I don't blame students for having authoritarian mindsets. That goes with the territory of not knowing much about how things work. I blame the university authorities for being so cowardly and capitulating.
Of all the explanations for the supposed Green/Left/socialist attitudes of young people I've come across that's one of the best. 'That goes with the territory of not knowing much about how things work.'
Instead of pandering to young people's prejudices and unquestioningly accepting their demands imagine if a university vice-chancellor next time students protested at being hurt/offended/triggered said 'you think you know what you’re talking about, but you don't - in fact you wouldn't have a clue - you're here to learn from people who know more about the world than you do.' Which is close to what one or two American college presidents have done - but no university vice-chancellor in this country would dare anything like that. It's no surprise left wing parties and leaders around the world - Jacinda Ardern in New Zealand, Keir Starmer in the UK, the Greens in Australia want to reduce the voting age to 16.
And another thing
Talking of universities our friends at the Centre for Independent Studies yesterday released an outstanding esearch paper 'Degree Inflation - Undermining the value of higher education' by Steven Schwartz, the former vice-chancellor of Murdoch University and Macquarie University. Stephen also writes on Substack and what he says is terrific.
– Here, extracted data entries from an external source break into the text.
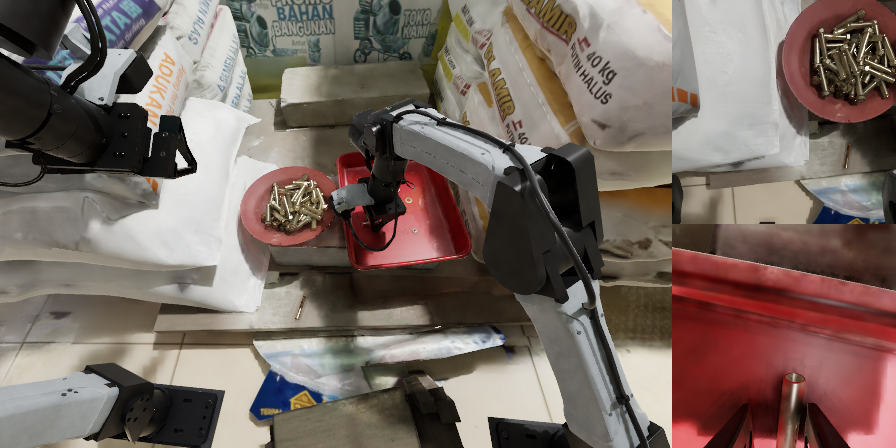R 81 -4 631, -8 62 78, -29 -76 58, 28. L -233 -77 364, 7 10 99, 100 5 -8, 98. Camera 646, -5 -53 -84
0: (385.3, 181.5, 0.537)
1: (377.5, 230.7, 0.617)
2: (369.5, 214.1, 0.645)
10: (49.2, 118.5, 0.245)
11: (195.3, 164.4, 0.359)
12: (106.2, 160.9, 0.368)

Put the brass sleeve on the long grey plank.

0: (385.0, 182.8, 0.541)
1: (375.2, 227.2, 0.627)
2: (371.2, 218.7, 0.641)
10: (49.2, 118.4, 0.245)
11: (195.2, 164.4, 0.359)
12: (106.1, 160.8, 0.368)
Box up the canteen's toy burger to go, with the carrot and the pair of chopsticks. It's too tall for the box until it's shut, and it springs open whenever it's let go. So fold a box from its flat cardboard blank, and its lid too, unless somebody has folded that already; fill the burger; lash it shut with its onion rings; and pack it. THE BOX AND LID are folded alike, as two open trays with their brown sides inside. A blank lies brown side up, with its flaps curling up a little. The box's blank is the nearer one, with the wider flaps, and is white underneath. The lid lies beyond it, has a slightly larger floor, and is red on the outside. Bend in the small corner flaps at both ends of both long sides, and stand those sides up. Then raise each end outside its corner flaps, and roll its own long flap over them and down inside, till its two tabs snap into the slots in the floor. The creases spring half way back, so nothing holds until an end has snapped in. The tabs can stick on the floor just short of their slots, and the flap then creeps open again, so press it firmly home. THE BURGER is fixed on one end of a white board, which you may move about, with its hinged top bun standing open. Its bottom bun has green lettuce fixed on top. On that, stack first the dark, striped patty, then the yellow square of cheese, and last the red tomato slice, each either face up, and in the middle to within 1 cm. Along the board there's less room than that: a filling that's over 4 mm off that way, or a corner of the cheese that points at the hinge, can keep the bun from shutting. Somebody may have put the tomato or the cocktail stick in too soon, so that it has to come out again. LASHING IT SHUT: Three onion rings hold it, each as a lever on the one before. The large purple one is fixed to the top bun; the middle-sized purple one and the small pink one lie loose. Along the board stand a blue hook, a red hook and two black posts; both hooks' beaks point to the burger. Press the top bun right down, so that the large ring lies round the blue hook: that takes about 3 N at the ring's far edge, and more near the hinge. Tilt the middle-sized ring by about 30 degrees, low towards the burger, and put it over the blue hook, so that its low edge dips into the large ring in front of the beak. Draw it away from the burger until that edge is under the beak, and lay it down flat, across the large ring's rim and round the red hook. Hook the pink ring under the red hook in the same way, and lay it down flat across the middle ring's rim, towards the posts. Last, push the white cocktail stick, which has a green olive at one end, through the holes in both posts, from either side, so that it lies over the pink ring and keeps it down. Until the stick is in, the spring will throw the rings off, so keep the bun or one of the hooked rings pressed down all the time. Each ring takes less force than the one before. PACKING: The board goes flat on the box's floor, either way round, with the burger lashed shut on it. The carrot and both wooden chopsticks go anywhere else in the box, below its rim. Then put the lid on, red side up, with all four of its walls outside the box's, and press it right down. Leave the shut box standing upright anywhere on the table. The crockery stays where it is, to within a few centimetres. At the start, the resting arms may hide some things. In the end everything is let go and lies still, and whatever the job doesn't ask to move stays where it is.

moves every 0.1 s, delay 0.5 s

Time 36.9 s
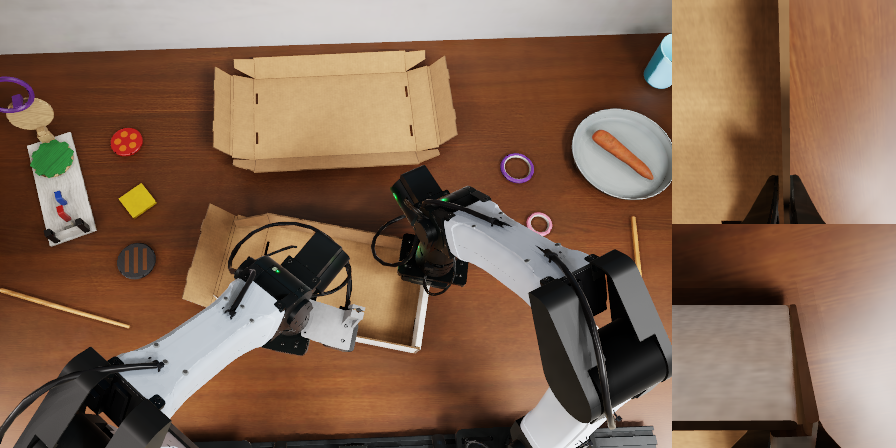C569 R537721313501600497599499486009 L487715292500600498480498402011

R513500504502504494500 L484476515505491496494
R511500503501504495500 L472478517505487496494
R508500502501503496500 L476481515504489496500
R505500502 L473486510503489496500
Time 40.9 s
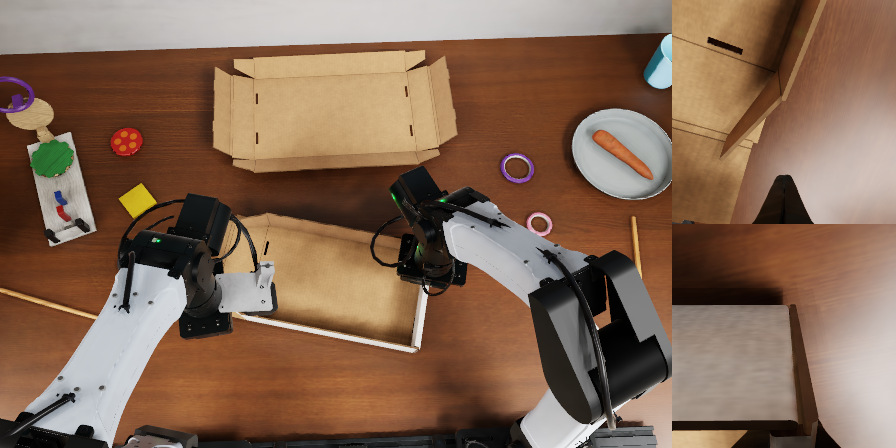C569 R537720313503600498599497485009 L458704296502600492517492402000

These are some of the key points from ‘Degree Inflation’:
- 'Twenty per cent, or more, of today's university students, would have been better off financially by skipping university and going straight from school to work. The same is true for the thousands of students who drop out of university each year.'
- 'Yet, universities continue to churn out more degrees, each worth less than the previous one. They justify their behaviour with fatuous 'economic impact' studies designed to claim that universities are engine of economic growth. Even a cursory look at these studies reveals a shaky foundation of assumptions, assertions, and guesses.'
- 'Universities claim their degrees remain relevant because they endow graduates with higher-order cognitive skills applicable to any job. They offer no objective evidence for this claim.'
Stephen's solutions include 'where feasible, dropping degree requirements for jobs. Overnight, the value of professional societies, vocational schools, online educators, specialised training, and the military would be enhanced.'
'Perhaps the biggest challenge of all is the reinvigoration of the cultural, moral, and character-building functions of higher education. It is not easy to challenge the myth that universities exist solely for economic advancement, but it is worth trying.'
Thank you indeed. It is nice to know that you're not alone in this increasingly dangerous world. Bless you.
Great thoughts John. I'm going back and read it again. So much in it. Thank you.